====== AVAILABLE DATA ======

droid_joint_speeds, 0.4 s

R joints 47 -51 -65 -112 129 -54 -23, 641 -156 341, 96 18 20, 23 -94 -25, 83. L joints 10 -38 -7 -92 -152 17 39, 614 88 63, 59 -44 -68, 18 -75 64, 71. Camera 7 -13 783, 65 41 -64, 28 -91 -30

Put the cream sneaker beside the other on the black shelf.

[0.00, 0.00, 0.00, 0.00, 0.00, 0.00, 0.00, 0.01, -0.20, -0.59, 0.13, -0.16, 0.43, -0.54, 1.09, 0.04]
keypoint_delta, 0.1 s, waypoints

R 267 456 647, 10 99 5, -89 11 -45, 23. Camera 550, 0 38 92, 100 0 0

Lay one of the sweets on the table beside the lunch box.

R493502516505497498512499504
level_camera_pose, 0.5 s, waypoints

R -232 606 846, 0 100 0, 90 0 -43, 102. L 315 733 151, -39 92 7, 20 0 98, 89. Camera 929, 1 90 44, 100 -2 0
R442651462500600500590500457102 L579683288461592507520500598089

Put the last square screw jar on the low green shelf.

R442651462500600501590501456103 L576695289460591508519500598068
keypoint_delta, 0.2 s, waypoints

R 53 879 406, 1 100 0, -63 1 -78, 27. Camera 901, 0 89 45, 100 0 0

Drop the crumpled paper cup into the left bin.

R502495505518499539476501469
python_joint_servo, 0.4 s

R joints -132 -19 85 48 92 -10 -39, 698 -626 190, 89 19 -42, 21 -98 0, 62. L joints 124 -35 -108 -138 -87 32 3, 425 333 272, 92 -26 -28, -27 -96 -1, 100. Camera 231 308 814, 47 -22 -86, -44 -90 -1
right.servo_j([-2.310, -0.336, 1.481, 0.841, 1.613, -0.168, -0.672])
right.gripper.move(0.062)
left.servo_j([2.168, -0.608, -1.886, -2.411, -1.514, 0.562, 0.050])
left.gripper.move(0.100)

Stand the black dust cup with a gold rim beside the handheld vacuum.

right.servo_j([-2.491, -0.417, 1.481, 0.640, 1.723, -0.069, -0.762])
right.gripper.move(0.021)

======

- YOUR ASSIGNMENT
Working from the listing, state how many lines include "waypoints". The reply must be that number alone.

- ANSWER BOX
3